DETAILED DESCRIPTION OF EXEMPLARY EMBODIMENTS OF THE INVENTION

FIG. 1 is a flowchart illustrating a method for motion estimation based on hybrid block matching according to an exemplary embodiment of the present invention.

The present invention utilizes the fact that a motion vector of a block in a current frame and motion vectors of its neighboring blocks have the same or similar characteristics between two temporally neighboring frames.

In a first operation 110, a video signal that is being currently input on a frame-by-frame basis is divided into blocks. Then, specific blocks are sampled from among the divided blocks at predetermined intervals. Thus, the entire block is divided into sampled blocks that are subject to full searching and non-sampled blocks that are not subject to full searching.

In operation 120, a full-search algorithm is performed on the sampled blocks in a current frame using overlapping blocks. Referring to FIG. 2, MADs between the sampled block in the current frame and reference blocks in a search area of a reference frame are calculated and coordinates (x,y) of a location having the minimum MAD are decided to be a motion vector.

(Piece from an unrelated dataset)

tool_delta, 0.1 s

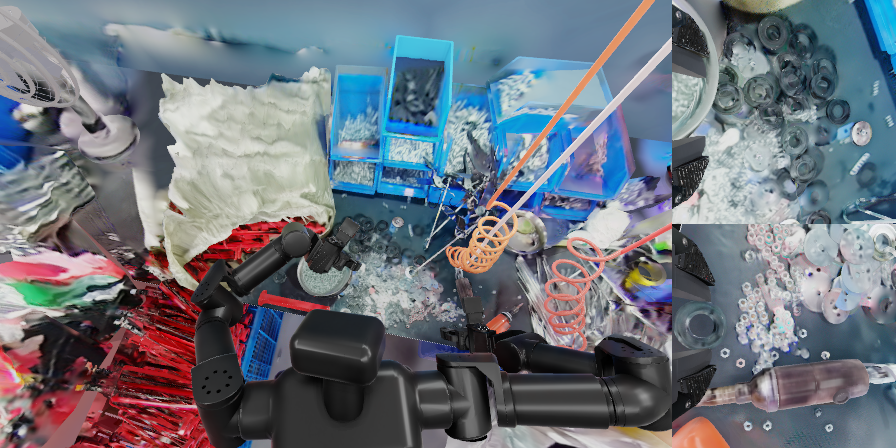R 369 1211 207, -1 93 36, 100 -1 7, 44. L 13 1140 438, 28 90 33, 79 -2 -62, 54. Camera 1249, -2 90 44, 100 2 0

For example, when an (n−1)^thframe F_n−1and an n^thframe F_nare given, MADs between a block in a current frame (F_n−1) and reference blocks in a search area of a previous frame (F_n) are calculated as shown in Equations 1 and 2, and a spatial distance between a block having the minimum MAD and the block in the current frame (F_n−1) is decided as a motion vector. First, the MADs are calculated as follows: ${MAD}_{(κ, l)} (χ, γ) = \sum_{i = 1}^{N_{1}} \sum_{j = 1}^{N_{2}} \frac{\langle f_{n - 1} (k + i + χ, l + j + y) - f_{n} (k + i, l + j) \rangle}{N_{1} \times N_{2}}$
where n is a variable indicating an order of input frames in a time domain, (i,j) are spatial coordinates of pixels, (x,y) indicate a distance between two matched blocks, (k,l) are spatial coordinates of two blocks composed of N₁×N₂pixels, and N₁and N₂are horizontal and vertical dimensions of each of the two matched blocks.

The motion vector of the block having the minimum MAD in a motion estimation area is obtained as follows: ${(χ_{m}, γ_{m})}_{(k, l)} = \underset{(χ, γ) \in S}{\arg \min} {{MAD}_{(k, l)} (χ, γ)}$
where S is a search range for motion estimation and (x_m, y_m) represent the motion vector of the block having the minimum MAD.

At this time, the full-search algorithm generally uses standard-compliant blocks like MPEG 1/2-compliant blocks, but may use overlapping blocks as shown in FIG. 3.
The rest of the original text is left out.